Avant la catastrophe de Fukushima, seulement quatre réacteurs japonais pouvaient utiliser du combustible MOx, qui contient du plutonium. Il n’y en a plus qu’un actuellement : le n°3 d’Ikata, dans la province d’Ehimé.

Monju, est un exutoire prévu pour justifier l’extraction du plutonium. S’il est abandonné, l’usine de retraitement le sera aussi. Il faudra renvoyer les combustibles usés dans les centrales où certaines piscines arrivent à saturation, ce qui empêche leur exploitation. C’est pourquoi Monju est maintenu dans tous les plans gouvernementaux, malgré 30 années d’arrêt.

En attendant, il a déjà coûté plus de 1 000 milliards de yens (7,5 milliards d’euros) pour 250 jours de fonctionnement.

Une ONG a mis en ligne 60 000 pages de documents sur l’accident nucléaire

Selon le Maïnichi, une ONG japonaise collecte des documents officiels sur la catastrophe nucléaire via les procédures d’accès aux documents publics et les met en ligne sur un site dédié : http://www.archives311.org.

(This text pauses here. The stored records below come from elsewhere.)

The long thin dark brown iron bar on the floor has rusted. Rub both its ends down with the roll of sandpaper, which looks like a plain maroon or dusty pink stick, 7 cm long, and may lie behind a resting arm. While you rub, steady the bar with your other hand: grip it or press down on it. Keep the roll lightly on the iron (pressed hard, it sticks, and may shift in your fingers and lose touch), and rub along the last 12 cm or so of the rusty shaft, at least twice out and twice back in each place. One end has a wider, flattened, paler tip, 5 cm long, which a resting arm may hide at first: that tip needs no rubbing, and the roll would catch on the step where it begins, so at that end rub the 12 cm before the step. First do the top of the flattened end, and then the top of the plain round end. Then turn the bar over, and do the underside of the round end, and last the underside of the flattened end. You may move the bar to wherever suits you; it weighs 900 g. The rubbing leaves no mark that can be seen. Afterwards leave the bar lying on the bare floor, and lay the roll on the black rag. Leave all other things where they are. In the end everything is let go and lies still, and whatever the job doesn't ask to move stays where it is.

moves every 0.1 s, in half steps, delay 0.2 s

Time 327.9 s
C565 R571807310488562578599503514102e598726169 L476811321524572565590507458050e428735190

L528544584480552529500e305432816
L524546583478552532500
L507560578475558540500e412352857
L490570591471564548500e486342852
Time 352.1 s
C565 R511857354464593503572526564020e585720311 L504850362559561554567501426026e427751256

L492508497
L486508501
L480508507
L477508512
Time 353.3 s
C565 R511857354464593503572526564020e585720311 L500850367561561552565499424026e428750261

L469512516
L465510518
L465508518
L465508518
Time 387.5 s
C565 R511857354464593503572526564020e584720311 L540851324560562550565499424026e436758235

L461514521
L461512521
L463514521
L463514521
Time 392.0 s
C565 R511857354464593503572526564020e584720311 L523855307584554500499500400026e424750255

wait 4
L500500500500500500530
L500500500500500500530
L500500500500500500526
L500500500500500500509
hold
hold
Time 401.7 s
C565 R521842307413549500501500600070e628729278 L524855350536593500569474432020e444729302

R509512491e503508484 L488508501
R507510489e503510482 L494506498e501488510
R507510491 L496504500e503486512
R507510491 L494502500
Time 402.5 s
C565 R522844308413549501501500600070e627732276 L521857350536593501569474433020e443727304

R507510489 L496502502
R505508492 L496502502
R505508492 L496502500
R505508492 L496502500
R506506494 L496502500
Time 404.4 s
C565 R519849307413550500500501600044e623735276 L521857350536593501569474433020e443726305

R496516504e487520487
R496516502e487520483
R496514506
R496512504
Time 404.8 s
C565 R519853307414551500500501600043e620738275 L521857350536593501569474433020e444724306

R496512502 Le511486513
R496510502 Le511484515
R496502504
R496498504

Il contient déjà près de 60 000 pages et 60 000 autres sont encore à convertir en fichier pdf.

L’ONG fait appel aux journalistes et chercheurs qui enquêtent sur l’accident pour qu’ils transmettent les documents qu’ils pourraient obtenir dans leur travail. Elle va aussi les classer par rubrique et essayer de mettre l’accent sur ce qui manque.

Une représentante de l’association, qui a lancé l’initiative, pense que c’est à l’administration de faire ce travail. Mais cette dernière est trop frileuse et plus préoccupée à imposer ses vues qu’à partager l’information qu’elle possède.

Tout est en japonais.

Sendaï 2 a atteint 100% de ses capacités de production

Le réacteur n°2 de la centrale de Sendaï à Kagoshima, qui vient tout juste d’être remis en service, vient d’atteindre 100% de ses capacités de production. L’Autorité de Régulation Nucléaire a encore des inspections à mener avant qu’il soit mis en service “commercial”.

C’est le deuxième réacteur remis en fonctionnement. Ce sera tout pour cette année.